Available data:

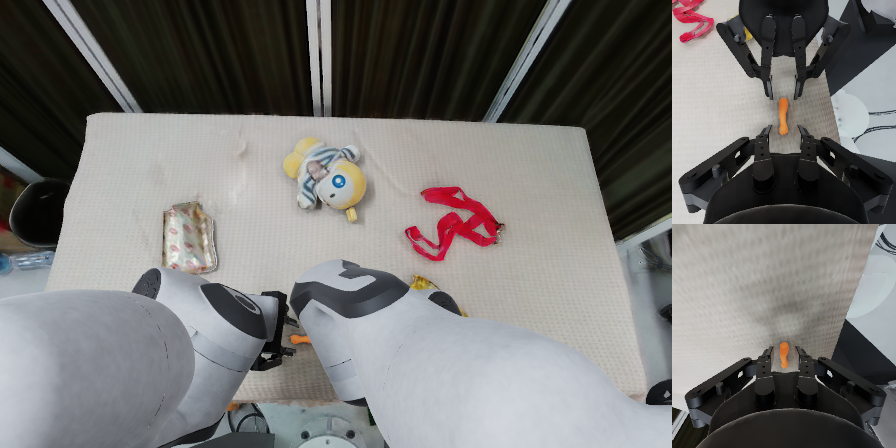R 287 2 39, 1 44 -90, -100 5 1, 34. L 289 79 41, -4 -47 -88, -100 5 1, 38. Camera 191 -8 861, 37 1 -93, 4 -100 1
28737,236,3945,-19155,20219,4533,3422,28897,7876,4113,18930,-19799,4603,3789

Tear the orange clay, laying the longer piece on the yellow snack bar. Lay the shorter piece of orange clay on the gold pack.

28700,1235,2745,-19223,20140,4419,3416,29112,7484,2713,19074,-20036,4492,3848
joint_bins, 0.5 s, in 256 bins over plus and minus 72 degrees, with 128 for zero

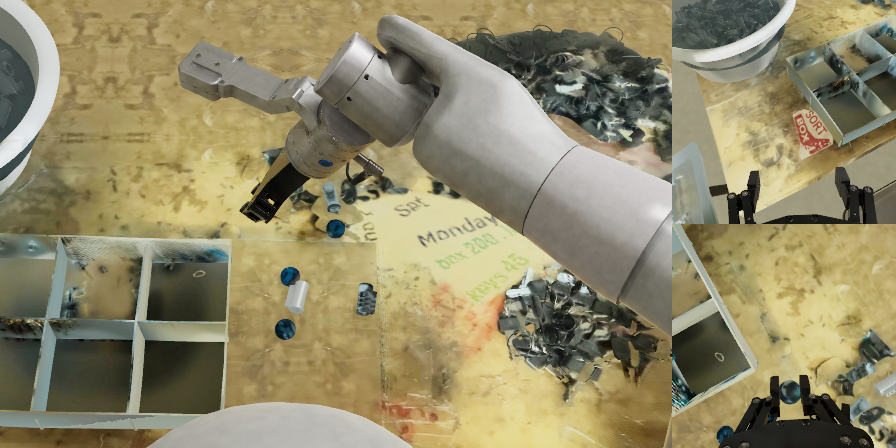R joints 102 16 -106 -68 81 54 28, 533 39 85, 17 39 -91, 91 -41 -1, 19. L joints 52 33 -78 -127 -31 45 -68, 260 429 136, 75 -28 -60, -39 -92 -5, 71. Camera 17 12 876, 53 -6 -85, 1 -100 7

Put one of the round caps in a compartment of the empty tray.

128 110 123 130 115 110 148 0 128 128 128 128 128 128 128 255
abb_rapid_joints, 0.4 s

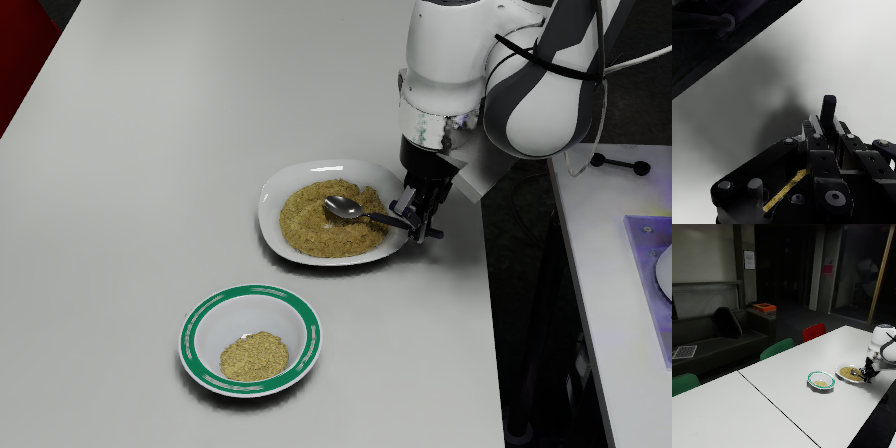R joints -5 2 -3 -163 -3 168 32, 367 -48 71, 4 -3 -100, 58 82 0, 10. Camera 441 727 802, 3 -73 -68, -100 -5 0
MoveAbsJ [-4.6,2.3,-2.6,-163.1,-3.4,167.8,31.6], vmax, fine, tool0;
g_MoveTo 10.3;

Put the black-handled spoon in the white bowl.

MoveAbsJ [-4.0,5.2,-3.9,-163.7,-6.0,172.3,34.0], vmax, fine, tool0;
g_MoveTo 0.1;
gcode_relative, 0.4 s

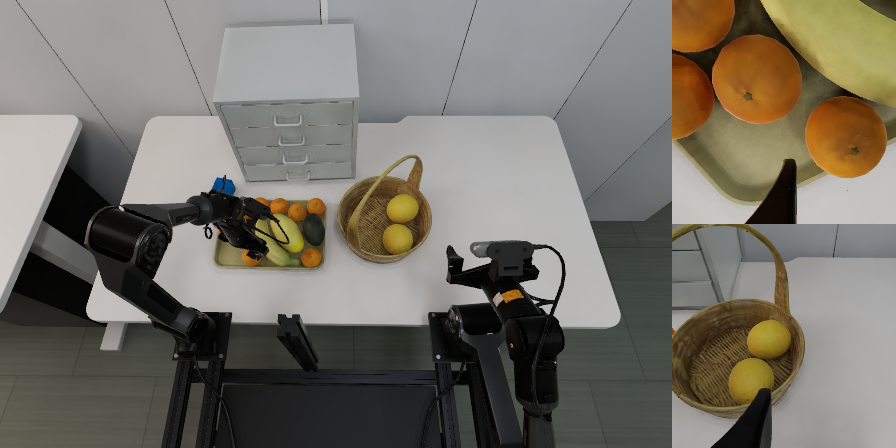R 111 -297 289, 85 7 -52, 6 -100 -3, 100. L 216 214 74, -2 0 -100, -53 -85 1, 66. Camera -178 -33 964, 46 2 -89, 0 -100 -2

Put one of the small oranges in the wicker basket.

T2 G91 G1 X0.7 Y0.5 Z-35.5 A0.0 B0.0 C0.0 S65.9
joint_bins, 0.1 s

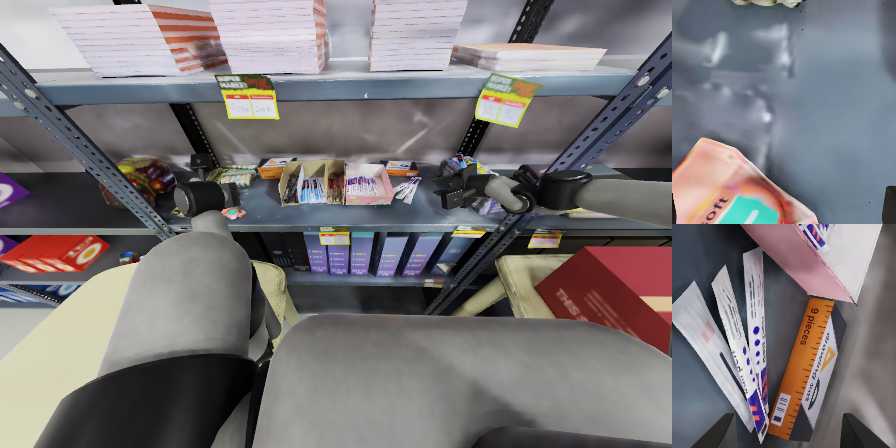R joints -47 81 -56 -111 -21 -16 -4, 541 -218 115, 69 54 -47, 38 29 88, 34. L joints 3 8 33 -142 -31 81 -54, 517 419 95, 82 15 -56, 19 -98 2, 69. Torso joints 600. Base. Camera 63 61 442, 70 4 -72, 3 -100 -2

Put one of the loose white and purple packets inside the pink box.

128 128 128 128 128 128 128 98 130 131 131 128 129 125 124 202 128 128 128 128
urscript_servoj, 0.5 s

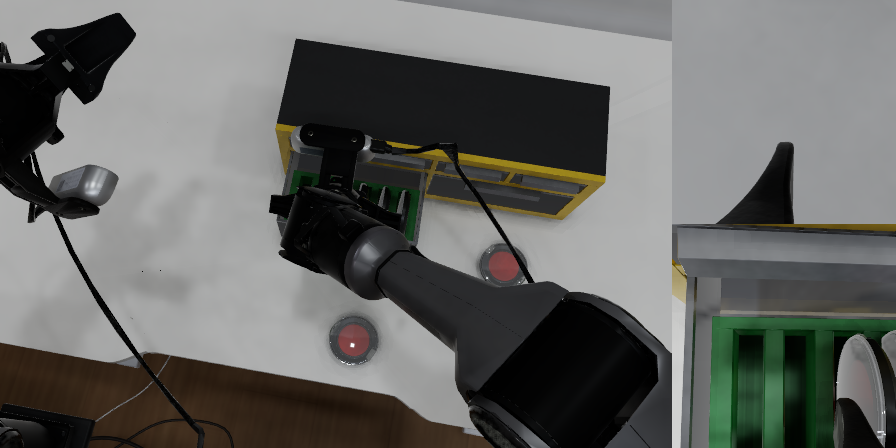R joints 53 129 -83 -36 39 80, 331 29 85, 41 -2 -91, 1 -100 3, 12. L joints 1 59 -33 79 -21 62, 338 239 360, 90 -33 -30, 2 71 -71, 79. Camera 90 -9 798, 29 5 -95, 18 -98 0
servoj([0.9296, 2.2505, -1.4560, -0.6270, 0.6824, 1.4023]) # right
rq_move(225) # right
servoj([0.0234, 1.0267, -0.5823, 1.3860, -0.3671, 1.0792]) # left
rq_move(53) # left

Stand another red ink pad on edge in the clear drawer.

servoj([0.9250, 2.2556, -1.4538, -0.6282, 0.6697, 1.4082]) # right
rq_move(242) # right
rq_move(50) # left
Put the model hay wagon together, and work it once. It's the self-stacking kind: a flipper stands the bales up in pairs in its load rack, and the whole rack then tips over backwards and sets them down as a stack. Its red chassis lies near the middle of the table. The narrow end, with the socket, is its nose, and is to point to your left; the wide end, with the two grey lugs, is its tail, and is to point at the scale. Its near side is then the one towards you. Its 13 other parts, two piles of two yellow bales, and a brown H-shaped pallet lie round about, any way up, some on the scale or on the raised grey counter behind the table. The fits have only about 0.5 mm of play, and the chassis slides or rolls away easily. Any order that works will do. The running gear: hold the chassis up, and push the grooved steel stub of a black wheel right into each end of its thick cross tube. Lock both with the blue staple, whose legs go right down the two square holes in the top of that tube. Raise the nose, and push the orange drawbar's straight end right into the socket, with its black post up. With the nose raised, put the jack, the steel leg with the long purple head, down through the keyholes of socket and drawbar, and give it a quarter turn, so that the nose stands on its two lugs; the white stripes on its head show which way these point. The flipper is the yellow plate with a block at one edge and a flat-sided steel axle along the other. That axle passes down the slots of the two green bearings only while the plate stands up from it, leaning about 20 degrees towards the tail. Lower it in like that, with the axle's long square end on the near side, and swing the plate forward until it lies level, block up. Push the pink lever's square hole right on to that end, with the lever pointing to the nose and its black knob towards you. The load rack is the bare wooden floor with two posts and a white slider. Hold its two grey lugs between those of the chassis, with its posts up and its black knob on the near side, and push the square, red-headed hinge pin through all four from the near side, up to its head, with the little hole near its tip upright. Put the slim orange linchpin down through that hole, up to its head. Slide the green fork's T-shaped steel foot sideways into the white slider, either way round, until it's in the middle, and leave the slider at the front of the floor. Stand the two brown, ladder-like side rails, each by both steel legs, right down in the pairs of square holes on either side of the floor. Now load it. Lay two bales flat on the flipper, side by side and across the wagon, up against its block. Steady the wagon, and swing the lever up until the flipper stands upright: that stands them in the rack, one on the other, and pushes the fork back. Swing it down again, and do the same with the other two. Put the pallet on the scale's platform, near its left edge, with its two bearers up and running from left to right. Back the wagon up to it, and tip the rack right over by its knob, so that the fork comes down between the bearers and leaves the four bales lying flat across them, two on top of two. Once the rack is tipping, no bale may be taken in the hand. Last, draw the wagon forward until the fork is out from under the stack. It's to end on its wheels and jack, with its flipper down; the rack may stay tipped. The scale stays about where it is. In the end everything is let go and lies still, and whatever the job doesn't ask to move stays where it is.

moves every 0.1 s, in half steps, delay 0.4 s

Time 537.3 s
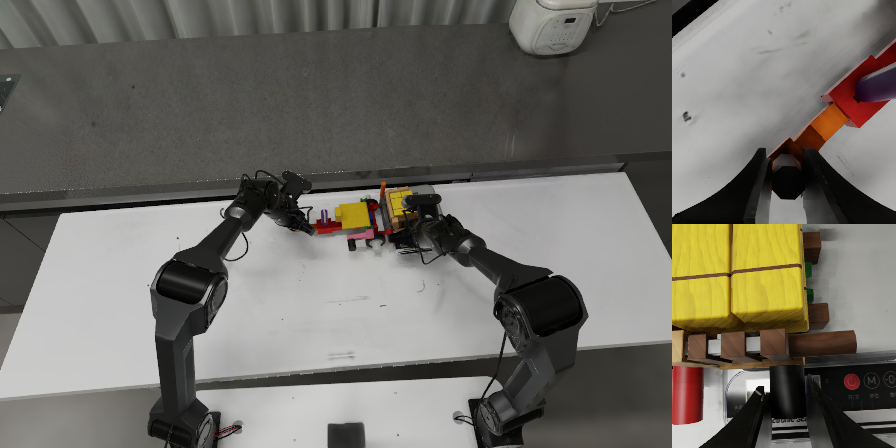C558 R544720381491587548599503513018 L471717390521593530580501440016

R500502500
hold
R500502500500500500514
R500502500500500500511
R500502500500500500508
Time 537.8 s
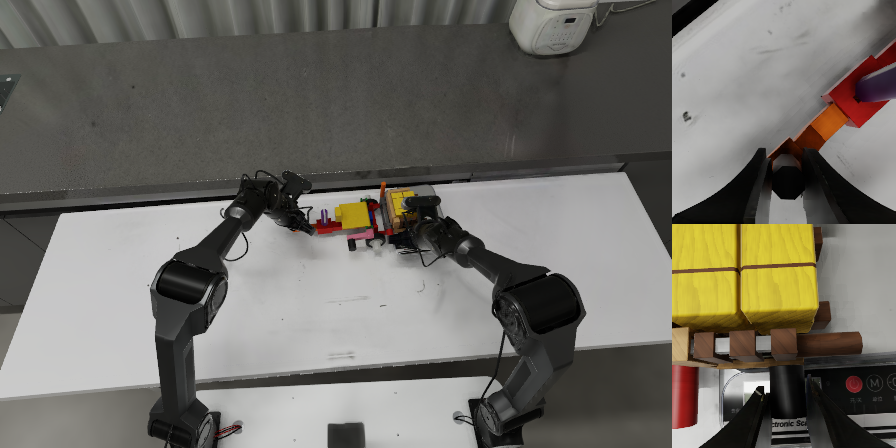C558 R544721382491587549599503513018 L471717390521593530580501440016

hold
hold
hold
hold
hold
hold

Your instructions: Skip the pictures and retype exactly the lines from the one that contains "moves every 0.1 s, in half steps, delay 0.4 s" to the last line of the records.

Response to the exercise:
moves every 0.1 s, in half steps, delay 0.4 s

Time 537.3 s
C558 R544720381491587548599503513018 L471717390521593530580501440016

R500502500
hold
R500502500500500500514
R500502500500500500511
R500502500500500500508
Time 537.8 s
C558 R544721382491587549599503513018 L471717390521593530580501440016

hold
hold
hold
hold
hold
hold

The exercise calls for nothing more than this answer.